The $1.37 trillion budget agreement reached in Washington was met with a muted response from the bond market.
The 10-year Treasury yield ticked up to 2.05% on Tuesday, compared with 2.04% the day before. That remains near the lowest levels since President Donald Trump’s election in November 2016.
The budget agreement would raise limits on spending by $321 billion over two years, putting further upward pressure on the budget deficit. The deal could add roughly $1.7 trillion to projected debt levels over the next decade, according to the Committee for a Responsible Federal Budget.
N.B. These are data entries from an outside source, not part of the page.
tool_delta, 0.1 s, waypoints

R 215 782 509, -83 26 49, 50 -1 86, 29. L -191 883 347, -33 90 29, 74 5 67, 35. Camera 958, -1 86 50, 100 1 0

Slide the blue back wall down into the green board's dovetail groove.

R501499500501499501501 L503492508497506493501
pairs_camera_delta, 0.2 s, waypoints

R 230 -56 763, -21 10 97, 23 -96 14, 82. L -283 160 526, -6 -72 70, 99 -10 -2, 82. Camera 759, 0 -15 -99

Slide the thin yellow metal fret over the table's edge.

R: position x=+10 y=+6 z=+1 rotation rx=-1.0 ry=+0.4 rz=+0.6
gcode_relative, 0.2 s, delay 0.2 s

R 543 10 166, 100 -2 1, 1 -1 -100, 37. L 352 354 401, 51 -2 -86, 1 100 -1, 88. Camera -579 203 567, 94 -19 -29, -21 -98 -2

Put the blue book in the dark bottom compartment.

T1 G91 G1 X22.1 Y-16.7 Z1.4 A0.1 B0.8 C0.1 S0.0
The Congressional Budget Office had already been projecting that the federal deficit would climb to nearly $900 billion in 2019 and then top the $1 trillion mark in 2022.
Market analysts say the bond market doesn’t care much about the worsening outlook for the federal budget. Instead, rates are being driven in large part by subdued inflation and central bank policy.
The Federal Reserve, citing concerns about global growth and inflation, has signaled a rate cut is coming as soon as next week. Government debt in France, Germany and Japan are negative, pushed lower by the European Central Bank and Bank of Japan’s negative interest rate policy. That makes US debt look even more attractive by comparison, despite the enormous budget deficit.
Although investors don’t seem very worried about the US fiscal situation now, that could change eventually.
“We can’t know what the inflection point is,” said Guy LeBas, chief fixed income strategist at Janney Capital Management. He pointed to how investors suddenly became obsessed with Greece’s debt in 2009 – despite the fact that it had been rising for a decade.
“Markets don’t care -- until they suddenly do,” LeBas said.